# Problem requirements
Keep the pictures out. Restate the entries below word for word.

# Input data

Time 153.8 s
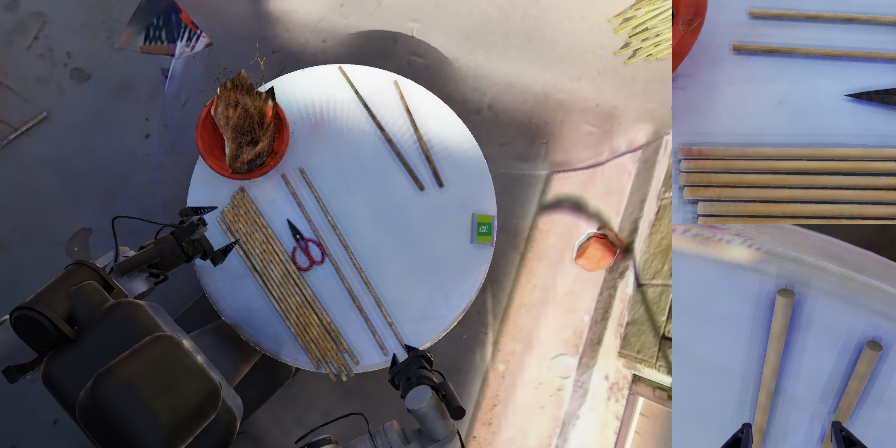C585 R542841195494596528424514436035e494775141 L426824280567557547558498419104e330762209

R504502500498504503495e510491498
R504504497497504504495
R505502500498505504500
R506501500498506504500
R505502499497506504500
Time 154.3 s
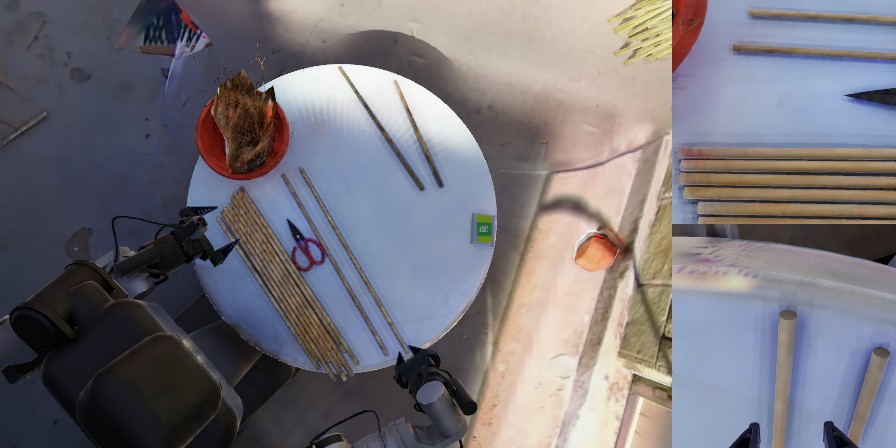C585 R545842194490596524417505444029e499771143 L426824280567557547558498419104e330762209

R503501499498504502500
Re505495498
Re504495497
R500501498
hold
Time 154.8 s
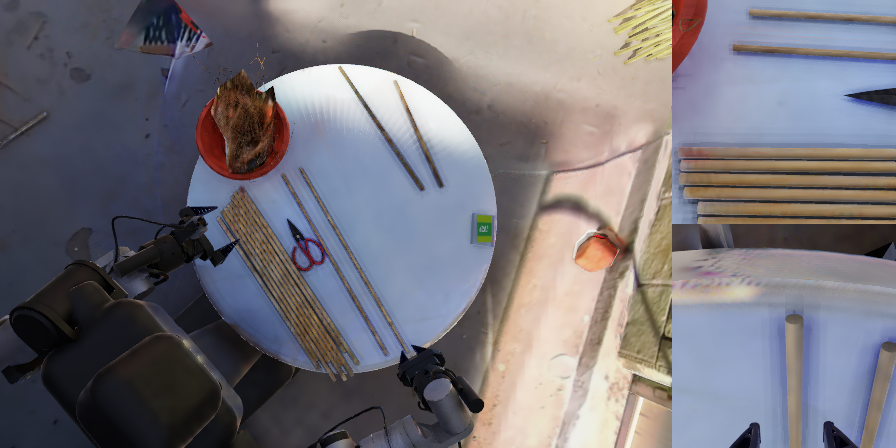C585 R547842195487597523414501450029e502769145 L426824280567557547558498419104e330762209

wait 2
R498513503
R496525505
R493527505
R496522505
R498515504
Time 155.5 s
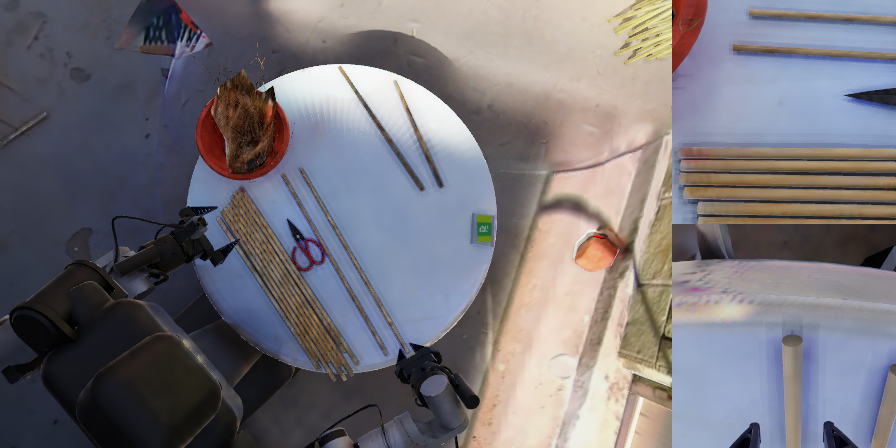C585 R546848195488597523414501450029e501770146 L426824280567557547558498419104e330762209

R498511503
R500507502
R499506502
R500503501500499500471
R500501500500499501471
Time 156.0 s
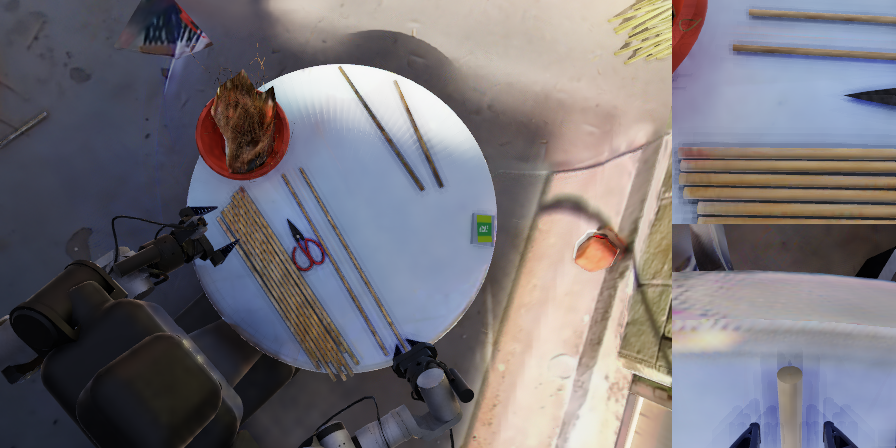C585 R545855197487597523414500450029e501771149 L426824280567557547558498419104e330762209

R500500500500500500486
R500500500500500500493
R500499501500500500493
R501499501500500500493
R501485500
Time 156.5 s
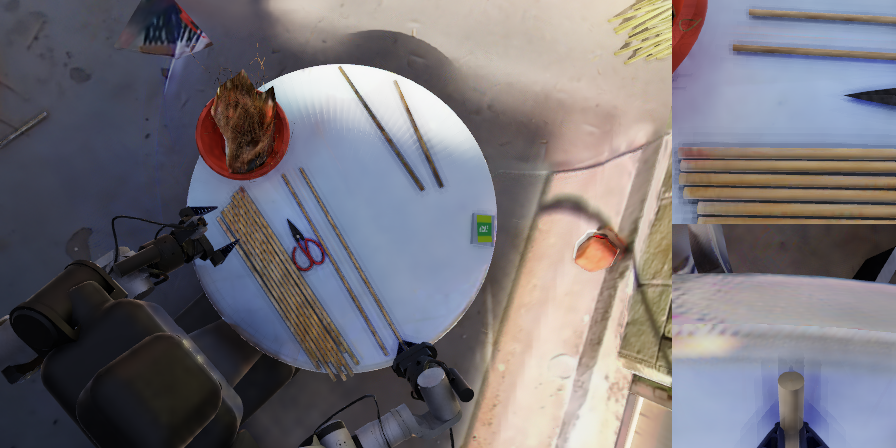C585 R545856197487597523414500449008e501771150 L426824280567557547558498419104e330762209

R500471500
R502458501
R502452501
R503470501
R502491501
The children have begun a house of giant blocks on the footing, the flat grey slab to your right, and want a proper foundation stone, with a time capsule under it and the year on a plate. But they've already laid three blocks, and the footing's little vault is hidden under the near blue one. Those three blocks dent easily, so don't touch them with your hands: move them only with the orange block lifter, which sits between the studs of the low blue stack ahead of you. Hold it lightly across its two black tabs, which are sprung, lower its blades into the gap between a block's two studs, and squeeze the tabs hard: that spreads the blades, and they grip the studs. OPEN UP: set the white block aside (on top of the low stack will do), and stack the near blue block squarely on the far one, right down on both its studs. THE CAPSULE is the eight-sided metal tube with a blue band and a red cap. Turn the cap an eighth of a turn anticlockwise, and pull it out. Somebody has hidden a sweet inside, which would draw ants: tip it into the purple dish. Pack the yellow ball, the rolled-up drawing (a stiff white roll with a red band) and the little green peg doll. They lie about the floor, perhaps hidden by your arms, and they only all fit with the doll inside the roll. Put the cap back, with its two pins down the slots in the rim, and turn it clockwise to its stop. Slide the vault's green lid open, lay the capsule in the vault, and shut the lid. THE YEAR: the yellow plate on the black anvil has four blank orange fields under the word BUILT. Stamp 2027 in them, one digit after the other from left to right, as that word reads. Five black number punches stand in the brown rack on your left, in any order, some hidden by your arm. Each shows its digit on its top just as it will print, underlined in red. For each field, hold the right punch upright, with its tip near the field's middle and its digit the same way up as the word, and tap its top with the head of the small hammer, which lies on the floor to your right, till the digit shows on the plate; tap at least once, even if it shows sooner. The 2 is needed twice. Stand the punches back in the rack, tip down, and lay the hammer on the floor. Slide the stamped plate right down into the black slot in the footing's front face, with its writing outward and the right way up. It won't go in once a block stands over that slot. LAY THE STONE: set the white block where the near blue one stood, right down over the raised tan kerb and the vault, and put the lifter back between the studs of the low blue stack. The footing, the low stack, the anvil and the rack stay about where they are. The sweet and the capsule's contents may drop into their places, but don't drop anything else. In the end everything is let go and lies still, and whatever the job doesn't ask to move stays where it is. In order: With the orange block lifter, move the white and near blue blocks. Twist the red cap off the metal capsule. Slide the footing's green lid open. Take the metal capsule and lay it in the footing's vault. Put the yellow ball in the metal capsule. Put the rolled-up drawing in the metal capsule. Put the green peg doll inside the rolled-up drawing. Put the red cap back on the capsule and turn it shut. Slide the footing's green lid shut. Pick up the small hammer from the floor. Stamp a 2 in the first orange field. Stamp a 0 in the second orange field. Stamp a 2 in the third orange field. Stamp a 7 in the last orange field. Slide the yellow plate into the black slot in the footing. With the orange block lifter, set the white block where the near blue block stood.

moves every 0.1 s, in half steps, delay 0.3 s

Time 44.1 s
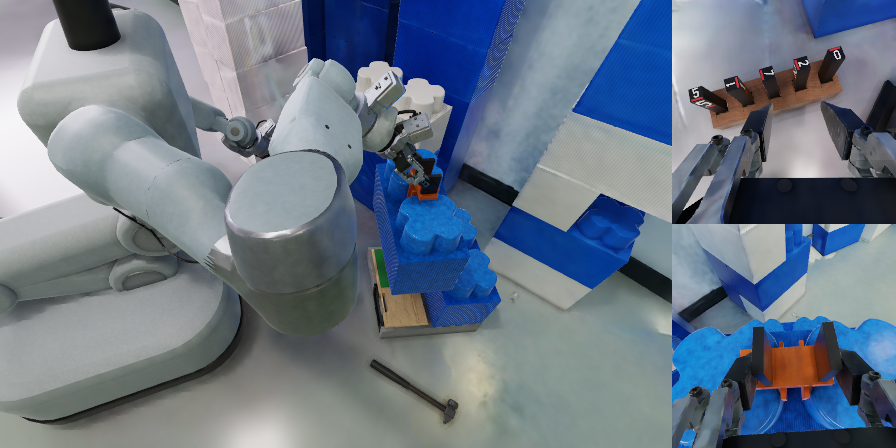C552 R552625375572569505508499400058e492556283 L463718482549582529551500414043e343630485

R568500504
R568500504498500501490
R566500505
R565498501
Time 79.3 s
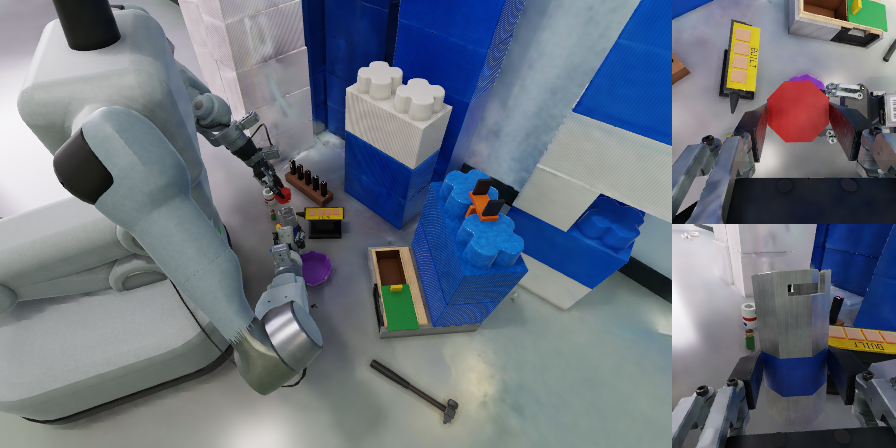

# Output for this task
Time 153.8 s
C585 R542841195494596528424514436035e494775141 L426824280567557547558498419104e330762209

R504502500498504503495e510491498
R504504497497504504495
R505502500498505504500
R506501500498506504500
R505502499497506504500
Time 154.3 s
C585 R545842194490596524417505444029e499771143 L426824280567557547558498419104e330762209

R503501499498504502500
Re505495498
Re504495497
R500501498
hold
Time 154.8 s
C585 R547842195487597523414501450029e502769145 L426824280567557547558498419104e330762209

wait 2
R498513503
R496525505
R493527505
R496522505
R498515504
Time 155.5 s
C585 R546848195488597523414501450029e501770146 L426824280567557547558498419104e330762209

R498511503
R500507502
R499506502
R500503501500499500471
R500501500500499501471
Time 156.0 s
C585 R545855197487597523414500450029e501771149 L426824280567557547558498419104e330762209

R500500500500500500486
R500500500500500500493
R500499501500500500493
R501499501500500500493
R501485500
Time 156.5 s
C585 R545856197487597523414500449008e501771150 L426824280567557547558498419104e330762209

R500471500
R502458501
R502452501
R503470501
R502491501
The children have begun a house of giant blocks on the footing, the flat grey slab to your right, and want a proper foundation stone, with a time capsule under it and the year on a plate. But they've already laid three blocks, and the footing's little vault is hidden under the near blue one. Those three blocks dent easily, so don't touch them with your hands: move them only with the orange block lifter, which sits between the studs of the low blue stack ahead of you. Hold it lightly across its two black tabs, which are sprung, lower its blades into the gap between a block's two studs, and squeeze the tabs hard: that spreads the blades, and they grip the studs. OPEN UP: set the white block aside (on top of the low stack will do), and stack the near blue block squarely on the far one, right down on both its studs. THE CAPSULE is the eight-sided metal tube with a blue band and a red cap. Turn the cap an eighth of a turn anticlockwise, and pull it out. Somebody has hidden a sweet inside, which would draw ants: tip it into the purple dish. Pack the yellow ball, the rolled-up drawing (a stiff white roll with a red band) and the little green peg doll. They lie about the floor, perhaps hidden by your arms, and they only all fit with the doll inside the roll. Put the cap back, with its two pins down the slots in the rim, and turn it clockwise to its stop. Slide the vault's green lid open, lay the capsule in the vault, and shut the lid. THE YEAR: the yellow plate on the black anvil has four blank orange fields under the word BUILT. Stamp 2027 in them, one digit after the other from left to right, as that word reads. Five black number punches stand in the brown rack on your left, in any order, some hidden by your arm. Each shows its digit on its top just as it will print, underlined in red. For each field, hold the right punch upright, with its tip near the field's middle and its digit the same way up as the word, and tap its top with the head of the small hammer, which lies on the floor to your right, till the digit shows on the plate; tap at least once, even if it shows sooner. The 2 is needed twice. Stand the punches back in the rack, tip down, and lay the hammer on the floor. Slide the stamped plate right down into the black slot in the footing's front face, with its writing outward and the right way up. It won't go in once a block stands over that slot. LAY THE STONE: set the white block where the near blue one stood, right down over the raised tan kerb and the vault, and put the lifter back between the studs of the low blue stack. The footing, the low stack, the anvil and the rack stay about where they are. The sweet and the capsule's contents may drop into their places, but don't drop anything else. In the end everything is let go and lies still, and whatever the job doesn't ask to move stays where it is. In order: With the orange block lifter, move the white and near blue blocks. Twist the red cap off the metal capsule. Slide the footing's green lid open. Take the metal capsule and lay it in the footing's vault. Put the yellow ball in the metal capsule. Put the rolled-up drawing in the metal capsule. Put the green peg doll inside the rolled-up drawing. Put the red cap back on the capsule and turn it shut. Slide the footing's green lid shut. Pick up the small hammer from the floor. Stamp a 2 in the first orange field. Stamp a 0 in the second orange field. Stamp a 2 in the third orange field. Stamp a 7 in the last orange field. Slide the yellow plate into the black slot in the footing. With the orange block lifter, set the white block where the near blue block stood.

moves every 0.1 s, in half steps, delay 0.3 s

Time 44.1 s
C552 R552625375572569505508499400058e492556283 L463718482549582529551500414043e343630485

R568500504
R568500504498500501490
R566500505
R565498501
Time 79.3 s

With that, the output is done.